В новых исторических условиях на пространстве всей нашей планеты «Поднятая целина» продолжает борьбу за души Мелеховых, пафосом которой окрашено стремя «Тихого Дона», все более возвышаясь в глазах человечества как художественное творение, отвечающее самым жгучим его нуждам и надеждам.
С вешенским секретарем райкома Булавиным допоздна бродим мы по станице вдоль обрыва и говорим, говорим об этом. Из-под обрыва дышит весной и брезжит из густого мрака Дон.
А наутро, когда с Булавиным войдем в дом к Михаилу Александровичу и он, подняв от стола глаза, охватит нас взглядом, я наверняка знаю, с какими первыми словами обратится он к секретарю райкома. Но все же как будто какой-то ключик поворачивается во мне, когда я слышу:
– Ну, садись, секретарь. Рассказывай, как с севом.

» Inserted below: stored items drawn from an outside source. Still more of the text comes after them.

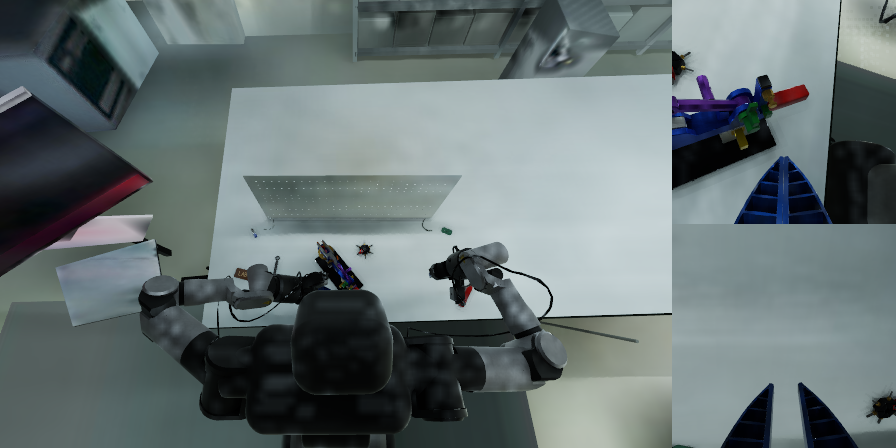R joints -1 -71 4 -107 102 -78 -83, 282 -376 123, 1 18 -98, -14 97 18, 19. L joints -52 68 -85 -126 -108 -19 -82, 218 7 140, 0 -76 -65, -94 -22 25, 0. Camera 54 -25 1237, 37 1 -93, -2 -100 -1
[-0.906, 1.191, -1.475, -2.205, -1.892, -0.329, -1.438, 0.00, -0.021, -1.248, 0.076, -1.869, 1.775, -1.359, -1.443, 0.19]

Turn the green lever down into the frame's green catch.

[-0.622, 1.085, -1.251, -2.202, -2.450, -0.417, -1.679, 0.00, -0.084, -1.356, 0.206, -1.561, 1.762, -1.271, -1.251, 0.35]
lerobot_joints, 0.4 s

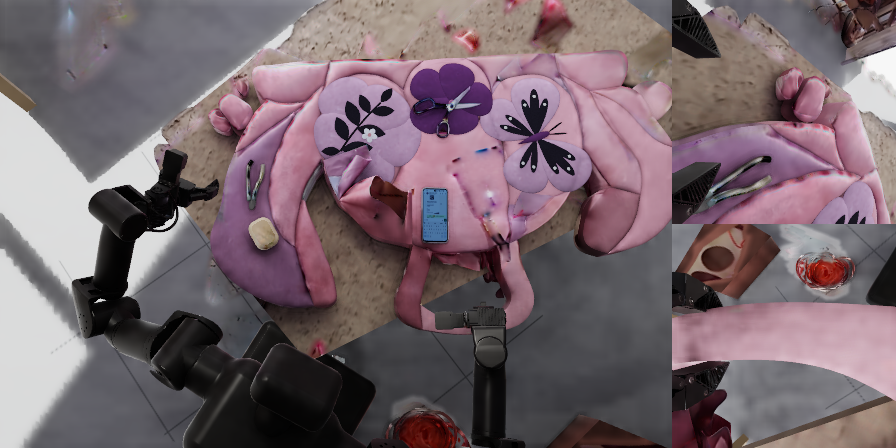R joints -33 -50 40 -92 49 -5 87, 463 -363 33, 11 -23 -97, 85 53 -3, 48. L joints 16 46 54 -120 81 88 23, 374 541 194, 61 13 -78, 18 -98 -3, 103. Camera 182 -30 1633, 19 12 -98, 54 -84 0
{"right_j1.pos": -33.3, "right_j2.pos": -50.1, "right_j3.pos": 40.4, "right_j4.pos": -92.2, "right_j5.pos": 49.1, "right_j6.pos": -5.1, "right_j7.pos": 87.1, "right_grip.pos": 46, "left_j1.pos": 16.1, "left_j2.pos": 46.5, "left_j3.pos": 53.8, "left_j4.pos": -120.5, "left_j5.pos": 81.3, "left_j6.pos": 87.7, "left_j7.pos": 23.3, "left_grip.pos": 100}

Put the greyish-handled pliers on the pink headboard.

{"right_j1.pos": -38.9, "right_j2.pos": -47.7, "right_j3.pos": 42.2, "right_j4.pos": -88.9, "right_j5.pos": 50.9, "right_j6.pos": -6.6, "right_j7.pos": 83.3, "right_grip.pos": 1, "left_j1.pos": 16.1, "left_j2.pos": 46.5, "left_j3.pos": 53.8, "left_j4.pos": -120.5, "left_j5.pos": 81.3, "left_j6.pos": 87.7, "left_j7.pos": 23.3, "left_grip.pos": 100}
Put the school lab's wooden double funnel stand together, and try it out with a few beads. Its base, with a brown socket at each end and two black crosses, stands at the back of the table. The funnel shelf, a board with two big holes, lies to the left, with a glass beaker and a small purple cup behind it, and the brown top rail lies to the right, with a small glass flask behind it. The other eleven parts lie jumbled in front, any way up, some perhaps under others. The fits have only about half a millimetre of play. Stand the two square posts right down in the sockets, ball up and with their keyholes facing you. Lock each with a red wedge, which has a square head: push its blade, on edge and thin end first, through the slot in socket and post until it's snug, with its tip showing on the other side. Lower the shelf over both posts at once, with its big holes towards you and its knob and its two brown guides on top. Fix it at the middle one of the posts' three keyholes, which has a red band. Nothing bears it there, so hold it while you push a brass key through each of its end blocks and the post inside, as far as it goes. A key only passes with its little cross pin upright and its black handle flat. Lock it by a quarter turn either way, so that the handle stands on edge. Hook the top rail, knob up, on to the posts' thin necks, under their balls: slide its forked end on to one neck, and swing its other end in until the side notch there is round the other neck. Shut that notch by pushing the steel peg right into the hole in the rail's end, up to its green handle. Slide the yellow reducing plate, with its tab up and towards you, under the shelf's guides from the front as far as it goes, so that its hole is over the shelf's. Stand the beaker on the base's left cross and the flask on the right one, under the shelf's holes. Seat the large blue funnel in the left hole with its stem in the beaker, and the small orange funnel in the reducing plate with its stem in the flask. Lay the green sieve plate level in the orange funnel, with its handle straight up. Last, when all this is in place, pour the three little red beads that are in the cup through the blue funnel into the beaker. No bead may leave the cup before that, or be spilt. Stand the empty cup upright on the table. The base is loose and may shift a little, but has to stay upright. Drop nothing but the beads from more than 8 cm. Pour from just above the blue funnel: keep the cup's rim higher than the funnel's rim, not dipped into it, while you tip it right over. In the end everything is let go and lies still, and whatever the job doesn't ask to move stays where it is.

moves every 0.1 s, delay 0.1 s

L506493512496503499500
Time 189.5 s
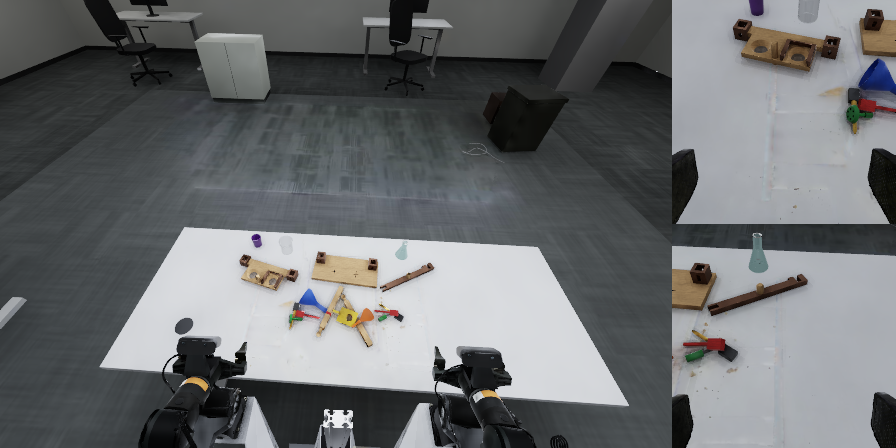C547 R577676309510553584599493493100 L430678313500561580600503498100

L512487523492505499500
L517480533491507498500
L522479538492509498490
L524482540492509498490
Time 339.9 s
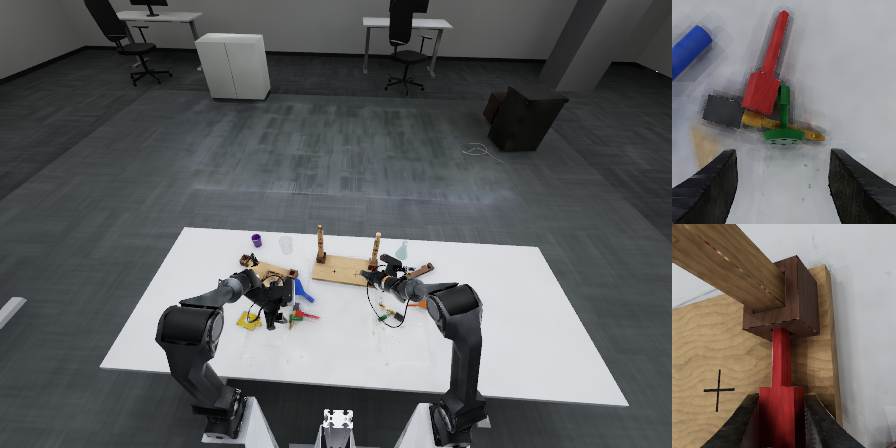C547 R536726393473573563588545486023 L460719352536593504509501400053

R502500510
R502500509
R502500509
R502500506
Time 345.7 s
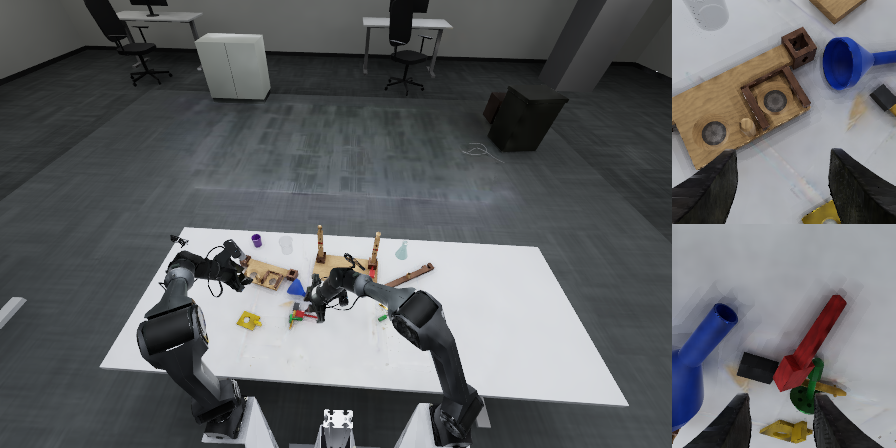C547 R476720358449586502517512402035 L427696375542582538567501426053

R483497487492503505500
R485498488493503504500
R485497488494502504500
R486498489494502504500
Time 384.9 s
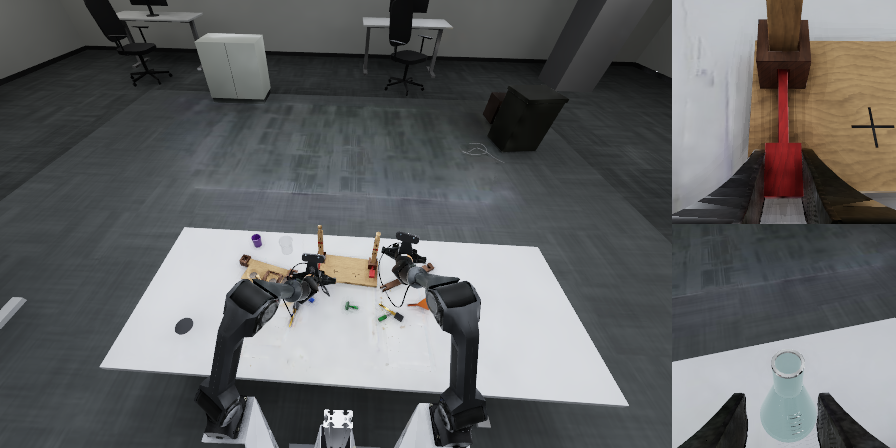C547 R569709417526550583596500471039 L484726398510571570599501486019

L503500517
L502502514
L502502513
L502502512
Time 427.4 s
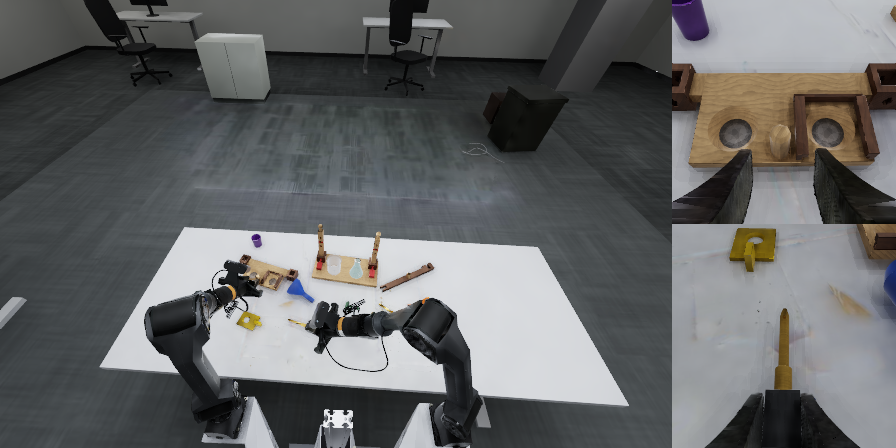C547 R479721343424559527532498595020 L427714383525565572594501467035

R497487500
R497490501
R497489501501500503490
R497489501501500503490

…Время, ты неудержимо, и никто не властен над тобой, но когда же все это происходит? Ведь я знаю, что и пятьдесят лет назад, когда вот там же, где сидит сейчас и рассказывает Шолохову о том, как из-за поздней весны туго разворачивается сев, бывший директор Кружилинского совхоза Николай Булавин, сидел бывший миллеровский металлист Петр Луговой и, покашливая, рассказывал автору первых книг «Тихого Дона» и будущему автору «Поднятой целины», как непросто поворачивать в борозду коллективизации казаков; и пятнадцать лет назад сидел на этом месте бывший военный моряк, секретарь райкома шестидесятых годов Петр Маяцкий, рассказывая, как с десантом высаживался в тылу врага, а потом Михаил Александрович читал ему и другим вешенским партийным работникам новую главу из своего романа «Они сражались за Родину».

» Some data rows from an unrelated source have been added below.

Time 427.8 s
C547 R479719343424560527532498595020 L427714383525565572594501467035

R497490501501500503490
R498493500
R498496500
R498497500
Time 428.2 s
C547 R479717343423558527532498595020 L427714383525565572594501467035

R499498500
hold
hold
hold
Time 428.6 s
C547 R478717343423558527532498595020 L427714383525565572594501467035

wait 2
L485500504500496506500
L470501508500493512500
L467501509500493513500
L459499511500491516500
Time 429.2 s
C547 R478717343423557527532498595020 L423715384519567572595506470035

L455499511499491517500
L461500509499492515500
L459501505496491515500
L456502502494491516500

Это о них и других своих товарищах по партии, съехавшихся пять лет назад в станицу Вешенскую со всего Дона, и сказал Шолохов тогда, что неудержимо идет время, одно поколение партийных работников приходит на смену другому, но все то же ленинское знамя не выпускают они из рук.
Никто не властен над временем, но и ему неподвластна любовь к певцу, отдавшему свое сердце народу.